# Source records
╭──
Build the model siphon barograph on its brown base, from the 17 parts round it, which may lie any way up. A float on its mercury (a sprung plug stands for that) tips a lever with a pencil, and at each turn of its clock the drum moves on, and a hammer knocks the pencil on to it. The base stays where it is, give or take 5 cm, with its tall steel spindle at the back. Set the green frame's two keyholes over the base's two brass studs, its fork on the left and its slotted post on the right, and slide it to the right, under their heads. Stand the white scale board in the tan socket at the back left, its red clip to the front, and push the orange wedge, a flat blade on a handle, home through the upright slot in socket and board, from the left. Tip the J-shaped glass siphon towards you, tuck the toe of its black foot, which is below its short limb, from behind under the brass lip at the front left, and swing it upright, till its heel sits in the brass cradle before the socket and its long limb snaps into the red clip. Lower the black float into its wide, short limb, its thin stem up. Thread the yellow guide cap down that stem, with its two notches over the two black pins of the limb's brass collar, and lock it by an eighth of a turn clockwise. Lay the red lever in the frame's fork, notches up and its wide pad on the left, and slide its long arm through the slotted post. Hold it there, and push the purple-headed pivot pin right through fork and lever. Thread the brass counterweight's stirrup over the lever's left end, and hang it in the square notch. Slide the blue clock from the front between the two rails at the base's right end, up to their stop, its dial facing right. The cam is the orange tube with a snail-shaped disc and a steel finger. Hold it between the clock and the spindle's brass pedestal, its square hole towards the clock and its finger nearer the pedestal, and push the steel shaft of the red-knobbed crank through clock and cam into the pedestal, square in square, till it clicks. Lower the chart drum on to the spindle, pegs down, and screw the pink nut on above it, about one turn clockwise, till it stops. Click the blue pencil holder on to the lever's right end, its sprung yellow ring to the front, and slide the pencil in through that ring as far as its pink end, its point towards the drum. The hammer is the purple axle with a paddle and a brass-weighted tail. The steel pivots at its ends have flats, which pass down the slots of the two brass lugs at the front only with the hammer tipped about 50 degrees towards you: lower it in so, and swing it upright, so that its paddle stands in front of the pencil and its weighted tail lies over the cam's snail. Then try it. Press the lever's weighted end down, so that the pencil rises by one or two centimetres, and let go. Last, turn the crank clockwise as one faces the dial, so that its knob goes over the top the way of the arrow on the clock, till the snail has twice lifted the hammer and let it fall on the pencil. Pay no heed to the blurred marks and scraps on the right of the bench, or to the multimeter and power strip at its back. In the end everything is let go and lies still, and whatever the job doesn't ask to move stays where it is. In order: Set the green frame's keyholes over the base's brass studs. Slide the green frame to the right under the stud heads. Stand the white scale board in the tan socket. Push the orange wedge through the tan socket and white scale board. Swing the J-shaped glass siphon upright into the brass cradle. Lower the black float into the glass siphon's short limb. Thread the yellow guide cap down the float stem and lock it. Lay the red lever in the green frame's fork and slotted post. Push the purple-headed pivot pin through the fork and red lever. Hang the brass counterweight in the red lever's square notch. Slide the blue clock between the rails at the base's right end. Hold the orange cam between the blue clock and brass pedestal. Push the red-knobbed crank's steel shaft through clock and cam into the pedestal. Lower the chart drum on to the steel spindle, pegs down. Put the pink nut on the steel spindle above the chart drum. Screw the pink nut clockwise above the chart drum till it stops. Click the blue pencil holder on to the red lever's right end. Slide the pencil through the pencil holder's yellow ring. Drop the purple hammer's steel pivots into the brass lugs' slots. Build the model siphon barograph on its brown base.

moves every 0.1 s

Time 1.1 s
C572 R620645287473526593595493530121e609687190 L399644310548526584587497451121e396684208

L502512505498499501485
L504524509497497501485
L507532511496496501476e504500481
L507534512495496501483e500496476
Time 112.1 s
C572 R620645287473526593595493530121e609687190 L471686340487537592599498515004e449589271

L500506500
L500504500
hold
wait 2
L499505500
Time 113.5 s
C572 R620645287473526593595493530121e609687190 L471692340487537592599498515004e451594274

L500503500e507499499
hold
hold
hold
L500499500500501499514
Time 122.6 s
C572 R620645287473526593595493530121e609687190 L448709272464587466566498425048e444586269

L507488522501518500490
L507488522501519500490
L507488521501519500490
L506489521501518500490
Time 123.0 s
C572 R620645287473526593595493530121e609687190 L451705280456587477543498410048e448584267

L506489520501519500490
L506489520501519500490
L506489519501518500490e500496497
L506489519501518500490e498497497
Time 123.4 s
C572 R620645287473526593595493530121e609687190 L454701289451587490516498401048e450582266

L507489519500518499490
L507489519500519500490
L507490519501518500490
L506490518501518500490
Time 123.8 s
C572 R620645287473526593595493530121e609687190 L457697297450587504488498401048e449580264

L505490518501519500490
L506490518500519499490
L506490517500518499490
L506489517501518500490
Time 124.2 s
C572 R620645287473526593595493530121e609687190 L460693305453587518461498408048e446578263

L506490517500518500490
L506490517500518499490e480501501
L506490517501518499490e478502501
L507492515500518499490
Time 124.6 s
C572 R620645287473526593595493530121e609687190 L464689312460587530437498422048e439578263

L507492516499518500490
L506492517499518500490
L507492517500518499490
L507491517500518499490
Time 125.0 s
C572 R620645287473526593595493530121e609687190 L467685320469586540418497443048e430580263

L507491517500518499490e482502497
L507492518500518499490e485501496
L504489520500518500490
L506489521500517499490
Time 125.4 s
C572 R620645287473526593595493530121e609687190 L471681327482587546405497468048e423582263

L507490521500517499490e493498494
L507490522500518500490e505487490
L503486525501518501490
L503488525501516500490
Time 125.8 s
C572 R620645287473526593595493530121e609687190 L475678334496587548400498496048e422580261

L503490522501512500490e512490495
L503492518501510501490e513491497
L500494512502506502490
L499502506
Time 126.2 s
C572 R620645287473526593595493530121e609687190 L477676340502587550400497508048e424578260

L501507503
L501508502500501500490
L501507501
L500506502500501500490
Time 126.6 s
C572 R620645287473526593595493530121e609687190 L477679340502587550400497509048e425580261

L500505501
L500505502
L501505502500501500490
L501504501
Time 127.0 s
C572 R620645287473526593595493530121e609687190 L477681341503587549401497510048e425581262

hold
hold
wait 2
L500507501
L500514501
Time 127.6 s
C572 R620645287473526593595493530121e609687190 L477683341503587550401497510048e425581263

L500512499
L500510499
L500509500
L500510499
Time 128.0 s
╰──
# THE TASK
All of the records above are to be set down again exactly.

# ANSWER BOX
Build the model siphon barograph on its brown base, from the 17 parts round it, which may lie any way up. A float on its mercury (a sprung plug stands for that) tips a lever with a pencil, and at each turn of its clock the drum moves on, and a hammer knocks the pencil on to it. The base stays where it is, give or take 5 cm, with its tall steel spindle at the back. Set the green frame's two keyholes over the base's two brass studs, its fork on the left and its slotted post on the right, and slide it to the right, under their heads. Stand the white scale board in the tan socket at the back left, its red clip to the front, and push the orange wedge, a flat blade on a handle, home through the upright slot in socket and board, from the left. Tip the J-shaped glass siphon towards you, tuck the toe of its black foot, which is below its short limb, from behind under the brass lip at the front left, and swing it upright, till its heel sits in the brass cradle before the socket and its long limb snaps into the red clip. Lower the black float into its wide, short limb, its thin stem up. Thread the yellow guide cap down that stem, with its two notches over the two black pins of the limb's brass collar, and lock it by an eighth of a turn clockwise. Lay the red lever in the frame's fork, notches up and its wide pad on the left, and slide its long arm through the slotted post. Hold it there, and push the purple-headed pivot pin right through fork and lever. Thread the brass counterweight's stirrup over the lever's left end, and hang it in the square notch. Slide the blue clock from the front between the two rails at the base's right end, up to their stop, its dial facing right. The cam is the orange tube with a snail-shaped disc and a steel finger. Hold it between the clock and the spindle's brass pedestal, its square hole towards the clock and its finger nearer the pedestal, and push the steel shaft of the red-knobbed crank through clock and cam into the pedestal, square in square, till it clicks. Lower the chart drum on to the spindle, pegs down, and screw the pink nut on above it, about one turn clockwise, till it stops. Click the blue pencil holder on to the lever's right end, its sprung yellow ring to the front, and slide the pencil in through that ring as far as its pink end, its point towards the drum. The hammer is the purple axle with a paddle and a brass-weighted tail. The steel pivots at its ends have flats, which pass down the slots of the two brass lugs at the front only with the hammer tipped about 50 degrees towards you: lower it in so, and swing it upright, so that its paddle stands in front of the pencil and its weighted tail lies over the cam's snail. Then try it. Press the lever's weighted end down, so that the pencil rises by one or two centimetres, and let go. Last, turn the crank clockwise as one faces the dial, so that its knob goes over the top the way of the arrow on the clock, till the snail has twice lifted the hammer and let it fall on the pencil. Pay no heed to the blurred marks and scraps on the right of the bench, or to the multimeter and power strip at its back. In the end everything is let go and lies still, and whatever the job doesn't ask to move stays where it is. In order: Set the green frame's keyholes over the base's brass studs. Slide the green frame to the right under the stud heads. Stand the white scale board in the tan socket. Push the orange wedge through the tan socket and white scale board. Swing the J-shaped glass siphon upright into the brass cradle. Lower the black float into the glass siphon's short limb. Thread the yellow guide cap down the float stem and lock it. Lay the red lever in the green frame's fork and slotted post. Push the purple-headed pivot pin through the fork and red lever. Hang the brass counterweight in the red lever's square notch. Slide the blue clock between the rails at the base's right end. Hold the orange cam between the blue clock and brass pedestal. Push the red-knobbed crank's steel shaft through clock and cam into the pedestal. Lower the chart drum on to the steel spindle, pegs down. Put the pink nut on the steel spindle above the chart drum. Screw the pink nut clockwise above the chart drum till it stops. Click the blue pencil holder on to the red lever's right end. Slide the pencil through the pencil holder's yellow ring. Drop the purple hammer's steel pivots into the brass lugs' slots. Build the model siphon barograph on its brown base.

moves every 0.1 s

Time 1.1 s
C572 R620645287473526593595493530121e609687190 L399644310548526584587497451121e396684208

L502512505498499501485
L504524509497497501485
L507532511496496501476e504500481
L507534512495496501483e500496476
Time 112.1 s
C572 R620645287473526593595493530121e609687190 L471686340487537592599498515004e449589271

L500506500
L500504500
hold
wait 2
L499505500
Time 113.5 s
C572 R620645287473526593595493530121e609687190 L471692340487537592599498515004e451594274

L500503500e507499499
hold
hold
hold
L500499500500501499514
Time 122.6 s
C572 R620645287473526593595493530121e609687190 L448709272464587466566498425048e444586269

L507488522501518500490
L507488522501519500490
L507488521501519500490
L506489521501518500490
Time 123.0 s
C572 R620645287473526593595493530121e609687190 L451705280456587477543498410048e448584267

L506489520501519500490
L506489520501519500490
L506489519501518500490e500496497
L506489519501518500490e498497497
Time 123.4 s
C572 R620645287473526593595493530121e609687190 L454701289451587490516498401048e450582266

L507489519500518499490
L507489519500519500490
L507490519501518500490
L506490518501518500490
Time 123.8 s
C572 R620645287473526593595493530121e609687190 L457697297450587504488498401048e449580264

L505490518501519500490
L506490518500519499490
L506490517500518499490
L506489517501518500490
Time 124.2 s
C572 R620645287473526593595493530121e609687190 L460693305453587518461498408048e446578263

L506490517500518500490
L506490517500518499490e480501501
L506490517501518499490e478502501
L507492515500518499490
Time 124.6 s
C572 R620645287473526593595493530121e609687190 L464689312460587530437498422048e439578263

L507492516499518500490
L506492517499518500490
L507492517500518499490
L507491517500518499490
Time 125.0 s
C572 R620645287473526593595493530121e609687190 L467685320469586540418497443048e430580263

L507491517500518499490e482502497
L507492518500518499490e485501496
L504489520500518500490
L506489521500517499490
Time 125.4 s
C572 R620645287473526593595493530121e609687190 L471681327482587546405497468048e423582263

L507490521500517499490e493498494
L507490522500518500490e505487490
L503486525501518501490
L503488525501516500490
Time 125.8 s
C572 R620645287473526593595493530121e609687190 L475678334496587548400498496048e422580261

L503490522501512500490e512490495
L503492518501510501490e513491497
L500494512502506502490
L499502506
Time 126.2 s
C572 R620645287473526593595493530121e609687190 L477676340502587550400497508048e424578260

L501507503
L501508502500501500490
L501507501
L500506502500501500490
Time 126.6 s
C572 R620645287473526593595493530121e609687190 L477679340502587550400497509048e425580261

L500505501
L500505502
L501505502500501500490
L501504501
Time 127.0 s
C572 R620645287473526593595493530121e609687190 L477681341503587549401497510048e425581262

hold
hold
wait 2
L500507501
L500514501
Time 127.6 s
C572 R620645287473526593595493530121e609687190 L477683341503587550401497510048e425581263

L500512499
L500510499
L500509500
L500510499
Time 128.0 s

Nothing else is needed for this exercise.